Stonewall calmed at the idea… An idea that for some unexplained reason, he already knew.

“There is no way to break the Ward of Free Will, so instead I had to sacrifice to step around it.” Fek ‘Tawny answered the question the captain had yet to send to his tongue.

“This isn’t a telepathic probe.” The stallion reasoned more to himself than the draconian. “We are linked to one another.”

“Permanently, I am afraid. Your death will be a difficult bridge to cross.” The wizard sighed as he mused matter-of-factly about the inevitable consequences. “A shame too, you have such an encyclopedic mind. It is no wonder you achieved your rank and position so soon after your field work on the frontier.”

“Facts and figures have a way of keeping fresh in my mind.” The pony answered as they both glanced at the mark on his flank of a chiseled stone tablet. “It is my special talent, after all.” Already, the sharp mind of the analytical stallion began to delve deeper into the similarly broad ocean of the Arch-Magi’s. A vast sea of history had been witnessed by that old eye, which was separated from its twin by a true dragon years ago, he discovered. Wars in far off lands that he had never heard of against beings he would never have imagined existed.

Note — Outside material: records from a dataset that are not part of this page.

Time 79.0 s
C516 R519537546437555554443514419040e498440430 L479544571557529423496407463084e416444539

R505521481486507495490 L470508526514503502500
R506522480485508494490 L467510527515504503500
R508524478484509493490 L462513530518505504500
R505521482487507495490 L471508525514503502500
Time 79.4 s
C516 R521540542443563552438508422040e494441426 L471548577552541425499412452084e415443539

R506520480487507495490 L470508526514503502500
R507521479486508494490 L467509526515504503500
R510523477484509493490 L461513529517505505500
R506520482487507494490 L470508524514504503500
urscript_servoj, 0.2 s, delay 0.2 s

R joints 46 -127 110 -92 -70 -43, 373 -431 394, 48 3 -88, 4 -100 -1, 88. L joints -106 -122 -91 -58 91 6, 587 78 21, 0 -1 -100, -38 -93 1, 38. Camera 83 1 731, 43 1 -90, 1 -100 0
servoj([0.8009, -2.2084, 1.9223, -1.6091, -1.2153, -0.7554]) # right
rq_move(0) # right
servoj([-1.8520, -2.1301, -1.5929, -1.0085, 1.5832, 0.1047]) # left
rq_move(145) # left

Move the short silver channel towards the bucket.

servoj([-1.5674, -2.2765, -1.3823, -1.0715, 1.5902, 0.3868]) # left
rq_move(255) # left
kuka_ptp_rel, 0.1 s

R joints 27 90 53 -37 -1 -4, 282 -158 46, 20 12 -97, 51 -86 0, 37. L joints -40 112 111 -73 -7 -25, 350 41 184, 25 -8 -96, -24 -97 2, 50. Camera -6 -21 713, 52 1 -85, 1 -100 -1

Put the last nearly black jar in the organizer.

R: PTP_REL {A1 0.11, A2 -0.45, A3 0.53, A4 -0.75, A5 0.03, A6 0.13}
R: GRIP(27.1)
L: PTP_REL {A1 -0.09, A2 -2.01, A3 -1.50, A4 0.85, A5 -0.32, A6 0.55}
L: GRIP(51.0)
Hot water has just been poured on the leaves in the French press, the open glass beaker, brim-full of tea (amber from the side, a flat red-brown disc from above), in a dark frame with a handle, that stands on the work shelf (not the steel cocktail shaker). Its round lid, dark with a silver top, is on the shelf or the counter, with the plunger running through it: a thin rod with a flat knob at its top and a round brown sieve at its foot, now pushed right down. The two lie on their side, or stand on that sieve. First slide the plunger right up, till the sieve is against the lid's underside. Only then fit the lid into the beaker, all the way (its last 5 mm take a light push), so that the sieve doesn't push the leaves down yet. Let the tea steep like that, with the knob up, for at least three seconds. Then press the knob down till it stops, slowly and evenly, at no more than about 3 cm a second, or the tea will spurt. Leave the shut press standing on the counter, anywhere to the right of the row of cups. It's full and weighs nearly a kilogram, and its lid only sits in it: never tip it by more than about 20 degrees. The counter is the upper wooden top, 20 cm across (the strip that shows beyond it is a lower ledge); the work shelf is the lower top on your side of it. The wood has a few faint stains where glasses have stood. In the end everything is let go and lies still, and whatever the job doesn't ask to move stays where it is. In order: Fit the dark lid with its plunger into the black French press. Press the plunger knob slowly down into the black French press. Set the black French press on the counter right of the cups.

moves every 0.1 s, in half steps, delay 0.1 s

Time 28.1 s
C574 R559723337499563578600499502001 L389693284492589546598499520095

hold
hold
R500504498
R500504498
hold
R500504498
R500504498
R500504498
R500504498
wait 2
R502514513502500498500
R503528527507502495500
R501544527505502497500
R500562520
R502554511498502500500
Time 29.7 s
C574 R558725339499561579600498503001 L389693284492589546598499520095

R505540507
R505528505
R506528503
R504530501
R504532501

A wife and clutchlings long since dead by cruel misfortune blackened a corner of his mind closest to his heart. Of all the patterns, none were clearer to Stonewall in his delving than the old wizard’s lust for arcane power and the lengths he had gone to attain it. With the concept of having a hand to play for the first time since his abduction strengthening his resolve, he allowed himself to hope for the chance of rescue. This information was vital to the defense of his kingdom.

“No one is coming for you, Captain.” The dragonkin spoke in reply to the surface thought.

“Princess Celestia…”

“…Would not risk sparking open war with my people by ordering an attack by the royal guard.” Fek cut him off with a diabolical grin. “Even if she could find us this deep in the Everfree, she would never be so politically foolish and aggressive in such times of peace. Draconian blood on the golden armor of Canterlot’s finest? You’re not worth that risk and you know it.”

The clever wizard’s words cut him to the bone, because he knew in his heart of hearts that it was true. So perfect had his capture been executed, so subtle in its every facet that there was no way she could even know where to begin looking. And even if she somehow found him, the old one-eyed lizard was right. She would never sign off an order to charge in, banners waving and spears swinging to rescue one pony at the risk of endangering the entire nation.

Arch-Magi Fek ‘Tawny One-Eye beamed in final victory as he soaked in the despair of his new other half. He drummed his bony old fingertips together in wicked anticipation as he watched the equine slowly pale and sulk into the arms of unerring fate.

“Now, Captain Stonewall, “He started at length, “Tell me about the six mares living in... Ponyville, is it? The Wielders of the Elements of Harmony.”